Re: [PATCH] Use Unicode code points for country_isbn
- From: Keld Simonsen <keld at keldix dot com>
- To: Joseph Myers <joseph at codesourcery dot com>
- Cc: Marko Myllynen <myllynen at redhat dot com>, GNU C Library <libc-alpha at sourceware dot org>, libc-locales at sourceware dot org
- Date: Wed, 22 Jul 2015 21:02:28 +0200
- Subject: Re: [PATCH] Use Unicode code points for country_isbn
- Authentication-results: sourceware.org; auth=none
- References: <5571B8C2 dot 8000108 at redhat dot com> <20150609071130 dot GA26925 at domone> <5576BC13 dot 5020001 at redhat dot com> <20150721081840 dot GE12267 at vapier> <20150721084006 dot GB29742 at www5 dot open-std dot org> <20150721092217 dot GG12267 at vapier> <20150721115852 dot GA24115 at rap dot rap dot dk> <alpine dot DEB dot 2 dot 10 dot 1507221719420 dot 21570 at digraph dot polyomino dot org dot uk>
On Wed, Jul 22, 2015 at 05:25:04PM +0000, Joseph Myers wrote:
> On Tue, 21 Jul 2015, Keld Simonsen wrote:
>
> > It would mean that you cannot use the locale sources for crosscompiling
> > when using some different character sets on the hosting and the target
> > machines. Eg if you are making embedded systems on IOS or Windows or
> > other utf16 machines for an utf8 target, or making stuff for android. Or
> > the other way round if you are omn an utf8 host and generate locales for
> > a utf16 target such as a utf16 embedded system or an iphone or ipad
> > system.
>
> On the build system on which glibc is built, we can always assume that the
> glibc sources are the exact sequences of octets provided by the glibc
> project, not converted into another character set and without any
> conversions of line endings. Furthermore, on any system using glibc and
> executing tools such as localedef with the installed locale source files,
> it can be assumed that those source files are the files shipped with
> glibc, not those files after conversion into another character set. Use
> of glibc source files after conversion into another character set is
> outside the scope of the glibc project - glibc is not expected to build
> with such converted source files.
Sounds strange. glibc is the library for the GNU C language. Standard ISO C
is coded character set independent, as is also POSIX. Why would the glibc project
not follow ISO C and POSIX design goals? Why would glibc exclude itself
from Apple and Microsoft (utf16) and non-utf8 Linux and UNIX systems?

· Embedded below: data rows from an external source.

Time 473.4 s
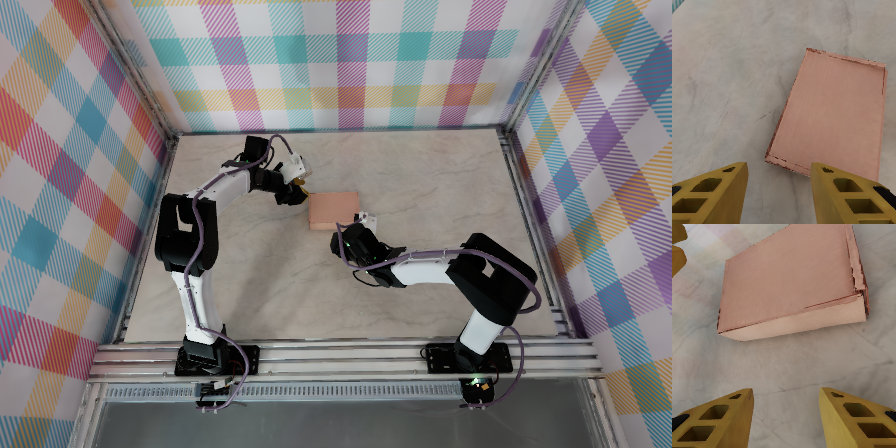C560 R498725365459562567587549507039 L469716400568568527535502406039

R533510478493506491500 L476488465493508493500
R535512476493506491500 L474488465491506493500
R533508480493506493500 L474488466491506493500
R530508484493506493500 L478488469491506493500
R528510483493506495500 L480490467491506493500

Maybe we should clone glibc to make it available on other platforms
than those using utf8. Or maybe you are not correct. I have not been watching
the glibc project close enough to tell.
> Now, it's true that the installed localedef utility should be usable in
> locale A to generate locale B, for any pair (A, B) of installed locales -
> rather than only being able to generate locales as part of the glibc build
> / install process. If localedef interprets locale sources in the
> character set of the locale in which it runs, that may mean the installed
> locale sources do need to be in ASCII. How does localedef determine the
> character set in which to interpret the textual locale source files?

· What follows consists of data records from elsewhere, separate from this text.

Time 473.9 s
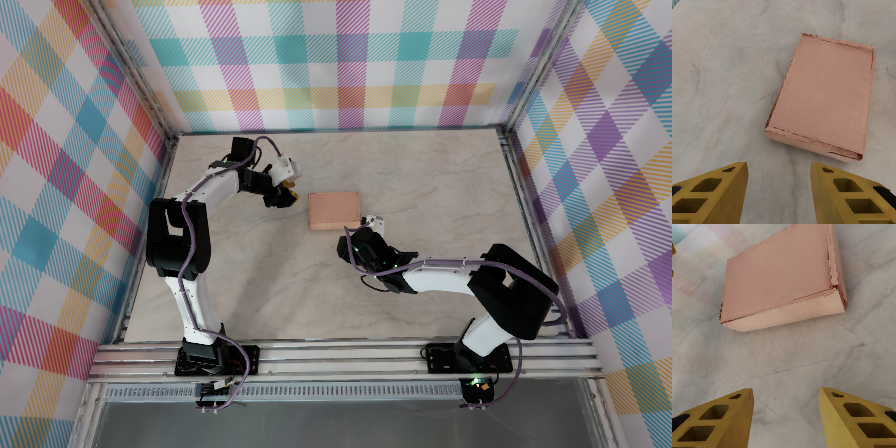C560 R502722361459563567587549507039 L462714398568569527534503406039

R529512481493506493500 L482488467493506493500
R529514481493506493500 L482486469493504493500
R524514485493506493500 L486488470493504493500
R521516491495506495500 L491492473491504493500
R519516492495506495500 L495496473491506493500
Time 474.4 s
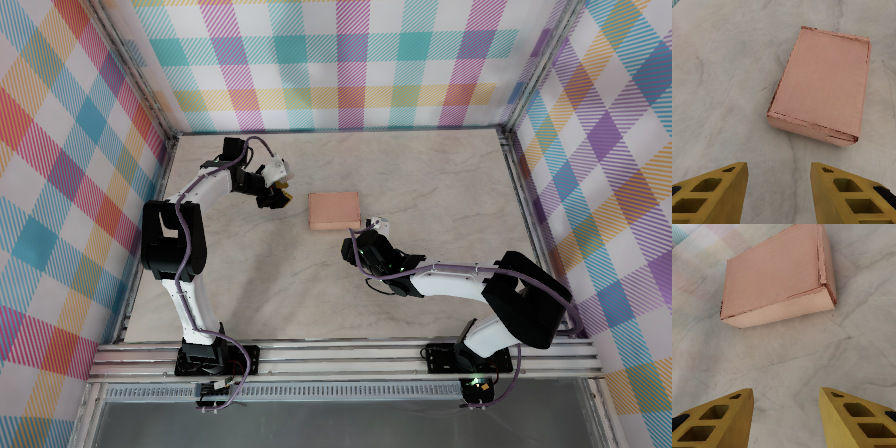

Yes, that is why we use UCS symbolic code points. I would then rather to be
fully consistent use UCS symbolic code points all the way thru a locale source,
it is a bit more cumbersome, but I would rather be consistent. And it would facilitate
the crosscompiling I wrote about. I don't think there is a mix of locales where it
matters on Linux boxes. Oh well, some thinkable scenarios:
Apple or Windosw users on a linux box, linux users on apple or Windows boxes,
Some mix with EBCDIC - more unlikely, but still thinkable is a big
mainfame and number cruncher environment, the mainframe being IBM mainframe
running VM/CMS and the number cruncher being a linux supercomputer, eg in
a financial institution.
Keld